APM is distinct from general infrastructure monitoring. Infrastructure monitoring tells you a server’s CPU is high. Java APM tells you which method call or GC event caused the CPU spike, which request was slow because of it, and which downstream service that request was waiting on.
Key Takeaways
- Java APM covers two layers: the application layer (latency, errors, throughput, traces) and the JVM layer (heap, GC, threads). Missing either layer creates blind spots
- The Java agent is the primary instrumentation mechanism for APM. It attaches to the JVM at startup via the -javaagent flag and uses bytecode manipulation to inject telemetry without code changes
- The OpenTelemetry Java agent (v2.27.0, May 2026, targeting OTel SDK 1.61.0) is the standard open-source instrumentation option. It supports Java 8+ and auto-instruments hundreds of libraries and frameworks, including Spring Boot, JDBC, gRPC, Kafka, and Hibernate
- Since OTel Java agent v2.0.0, the default export protocol is HTTP/protobuf, not gRPC. This aligns with the OTel specification default
- GC pause time is the most commonly overlooked Java performance signal. A GC pause freezes all application threads simultaneously. A 200ms pause is invisible in most infrastructure dashboards but causes request timeouts in latency-sensitive APIs
- Distributed tracing is the feature that separates modern Java APM from JVM monitoring. Traces follow a single request across services, databases, and message queues, and show exactly where time is spent
What Java APM Monitors
Java APM data falls into three categories, each answering different questions.
Application-Level Signals
What these answer: is the application working correctly and fast enough for users?

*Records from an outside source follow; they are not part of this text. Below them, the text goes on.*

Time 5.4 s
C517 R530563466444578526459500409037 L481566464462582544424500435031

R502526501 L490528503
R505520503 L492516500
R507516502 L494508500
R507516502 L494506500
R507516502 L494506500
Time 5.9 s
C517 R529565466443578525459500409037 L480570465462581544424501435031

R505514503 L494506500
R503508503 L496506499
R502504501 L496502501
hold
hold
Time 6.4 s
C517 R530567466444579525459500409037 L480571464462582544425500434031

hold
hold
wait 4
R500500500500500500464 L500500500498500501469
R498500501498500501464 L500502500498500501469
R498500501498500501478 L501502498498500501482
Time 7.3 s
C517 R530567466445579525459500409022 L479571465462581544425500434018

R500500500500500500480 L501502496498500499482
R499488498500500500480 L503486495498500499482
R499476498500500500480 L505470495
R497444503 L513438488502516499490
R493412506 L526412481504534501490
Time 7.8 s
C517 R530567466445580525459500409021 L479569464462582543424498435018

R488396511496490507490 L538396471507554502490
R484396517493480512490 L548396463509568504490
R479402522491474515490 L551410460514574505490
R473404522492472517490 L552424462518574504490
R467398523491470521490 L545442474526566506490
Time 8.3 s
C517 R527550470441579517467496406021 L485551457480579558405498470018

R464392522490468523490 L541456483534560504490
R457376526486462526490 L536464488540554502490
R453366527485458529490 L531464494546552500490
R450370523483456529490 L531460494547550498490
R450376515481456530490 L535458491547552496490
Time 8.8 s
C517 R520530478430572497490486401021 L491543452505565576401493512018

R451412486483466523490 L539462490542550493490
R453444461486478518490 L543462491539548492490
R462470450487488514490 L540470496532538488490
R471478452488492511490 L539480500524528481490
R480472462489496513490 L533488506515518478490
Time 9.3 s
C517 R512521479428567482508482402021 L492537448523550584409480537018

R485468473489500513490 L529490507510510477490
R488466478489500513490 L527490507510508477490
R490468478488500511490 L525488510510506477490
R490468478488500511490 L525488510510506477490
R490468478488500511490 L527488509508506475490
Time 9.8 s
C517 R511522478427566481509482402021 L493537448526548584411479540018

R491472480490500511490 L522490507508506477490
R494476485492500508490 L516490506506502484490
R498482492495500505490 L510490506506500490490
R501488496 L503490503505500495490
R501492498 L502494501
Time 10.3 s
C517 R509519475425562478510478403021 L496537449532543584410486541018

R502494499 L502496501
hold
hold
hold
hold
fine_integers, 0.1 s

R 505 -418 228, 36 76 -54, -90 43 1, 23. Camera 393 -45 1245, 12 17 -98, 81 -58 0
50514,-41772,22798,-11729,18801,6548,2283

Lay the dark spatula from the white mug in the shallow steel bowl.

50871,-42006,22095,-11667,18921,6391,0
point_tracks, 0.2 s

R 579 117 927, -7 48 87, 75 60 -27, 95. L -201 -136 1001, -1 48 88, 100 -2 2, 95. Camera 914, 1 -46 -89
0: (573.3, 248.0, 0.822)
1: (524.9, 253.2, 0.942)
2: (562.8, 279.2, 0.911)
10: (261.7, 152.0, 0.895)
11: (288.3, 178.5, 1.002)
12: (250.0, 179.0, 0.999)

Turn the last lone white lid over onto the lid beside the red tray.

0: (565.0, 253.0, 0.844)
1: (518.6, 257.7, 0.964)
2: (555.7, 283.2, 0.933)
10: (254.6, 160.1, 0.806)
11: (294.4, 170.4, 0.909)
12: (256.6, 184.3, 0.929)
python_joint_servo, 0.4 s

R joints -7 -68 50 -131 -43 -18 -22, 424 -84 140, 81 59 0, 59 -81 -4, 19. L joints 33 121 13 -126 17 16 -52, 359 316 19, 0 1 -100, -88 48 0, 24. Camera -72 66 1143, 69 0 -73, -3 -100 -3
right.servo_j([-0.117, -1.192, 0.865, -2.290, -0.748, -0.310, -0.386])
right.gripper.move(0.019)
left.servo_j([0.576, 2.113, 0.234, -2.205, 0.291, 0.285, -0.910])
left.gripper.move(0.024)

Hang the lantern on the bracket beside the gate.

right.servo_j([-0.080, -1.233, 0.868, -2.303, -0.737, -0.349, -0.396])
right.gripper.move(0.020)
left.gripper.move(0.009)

| Signal | What it measures | Why it matters |
| Request latency | Time from request received to response sent | The most direct measure of user experience. Alert on p95 and p99, not just the average |
| Throughput | Requests per second | Baseline for capacity planning and anomaly detection |
| Error rate | Percentage of requests returning 5xx or exceptions | A rising error rate on a specific endpoint pinpoints a regression |
| Distributed traces | End-to-end request path across services and databases | Shows exactly where time is spent in a slow request |
| Database query time | Time spent in JDBC, JPA, Hibernate, or R2DBC calls | Database queries are the most common cause of Java service latency spikes |
| External HTTP call duration | Time spent calling downstream services | A slow dependency shows up here before it shows up in your own latency metrics |
JVM-Level Signals
These answer: is the runtime environment healthy?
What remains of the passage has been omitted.